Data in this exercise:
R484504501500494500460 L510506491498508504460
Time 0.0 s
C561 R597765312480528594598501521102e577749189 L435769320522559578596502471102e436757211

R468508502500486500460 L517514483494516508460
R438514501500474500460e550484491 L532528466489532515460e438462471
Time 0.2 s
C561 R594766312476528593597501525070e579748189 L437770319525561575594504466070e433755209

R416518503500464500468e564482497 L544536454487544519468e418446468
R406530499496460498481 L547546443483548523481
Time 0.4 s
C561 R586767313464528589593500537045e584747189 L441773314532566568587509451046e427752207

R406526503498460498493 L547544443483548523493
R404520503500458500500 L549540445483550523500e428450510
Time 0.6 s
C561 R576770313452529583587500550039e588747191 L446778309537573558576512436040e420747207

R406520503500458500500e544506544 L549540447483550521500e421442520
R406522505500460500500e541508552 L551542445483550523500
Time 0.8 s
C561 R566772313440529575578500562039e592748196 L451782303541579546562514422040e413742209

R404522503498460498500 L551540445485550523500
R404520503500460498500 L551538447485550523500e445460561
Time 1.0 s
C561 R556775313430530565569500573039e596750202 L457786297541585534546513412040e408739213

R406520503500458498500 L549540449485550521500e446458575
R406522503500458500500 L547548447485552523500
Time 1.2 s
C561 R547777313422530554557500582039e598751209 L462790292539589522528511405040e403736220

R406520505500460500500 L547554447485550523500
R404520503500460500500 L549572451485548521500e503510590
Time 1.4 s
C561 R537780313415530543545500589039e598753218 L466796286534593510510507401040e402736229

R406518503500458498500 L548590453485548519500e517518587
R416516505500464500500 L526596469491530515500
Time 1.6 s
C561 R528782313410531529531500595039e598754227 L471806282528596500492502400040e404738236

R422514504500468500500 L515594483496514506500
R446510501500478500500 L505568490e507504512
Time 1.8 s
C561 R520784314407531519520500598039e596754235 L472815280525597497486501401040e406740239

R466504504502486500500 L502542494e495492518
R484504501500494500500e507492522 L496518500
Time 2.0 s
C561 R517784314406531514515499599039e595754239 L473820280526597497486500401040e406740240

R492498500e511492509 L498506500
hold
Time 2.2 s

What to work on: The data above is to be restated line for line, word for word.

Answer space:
R484504501500494500460 L510506491498508504460
Time 0.0 s
C561 R597765312480528594598501521102e577749189 L435769320522559578596502471102e436757211

R468508502500486500460 L517514483494516508460
R438514501500474500460e550484491 L532528466489532515460e438462471
Time 0.2 s
C561 R594766312476528593597501525070e579748189 L437770319525561575594504466070e433755209

R416518503500464500468e564482497 L544536454487544519468e418446468
R406530499496460498481 L547546443483548523481
Time 0.4 s
C561 R586767313464528589593500537045e584747189 L441773314532566568587509451046e427752207

R406526503498460498493 L547544443483548523493
R404520503500458500500 L549540445483550523500e428450510
Time 0.6 s
C561 R576770313452529583587500550039e588747191 L446778309537573558576512436040e420747207

R406520503500458500500e544506544 L549540447483550521500e421442520
R406522505500460500500e541508552 L551542445483550523500
Time 0.8 s
C561 R566772313440529575578500562039e592748196 L451782303541579546562514422040e413742209

R404522503498460498500 L551540445485550523500
R404520503500460498500 L551538447485550523500e445460561
Time 1.0 s
C561 R556775313430530565569500573039e596750202 L457786297541585534546513412040e408739213

R406520503500458498500 L549540449485550521500e446458575
R406522503500458500500 L547548447485552523500
Time 1.2 s
C561 R547777313422530554557500582039e598751209 L462790292539589522528511405040e403736220

R406520505500460500500 L547554447485550523500
R404520503500460500500 L549572451485548521500e503510590
Time 1.4 s
C561 R537780313415530543545500589039e598753218 L466796286534593510510507401040e402736229

R406518503500458498500 L548590453485548519500e517518587
R416516505500464500500 L526596469491530515500
Time 1.6 s
C561 R528782313410531529531500595039e598754227 L471806282528596500492502400040e404738236

R422514504500468500500 L515594483496514506500
R446510501500478500500 L505568490e507504512
Time 1.8 s
C561 R520784314407531519520500598039e596754235 L472815280525597497486501401040e406740239

R466504504502486500500 L502542494e495492518
R484504501500494500500e507492522 L496518500
Time 2.0 s
C561 R517784314406531514515499599039e595754239 L473820280526597497486500401040e406740240

R492498500e511492509 L498506500
hold
Time 2.2 s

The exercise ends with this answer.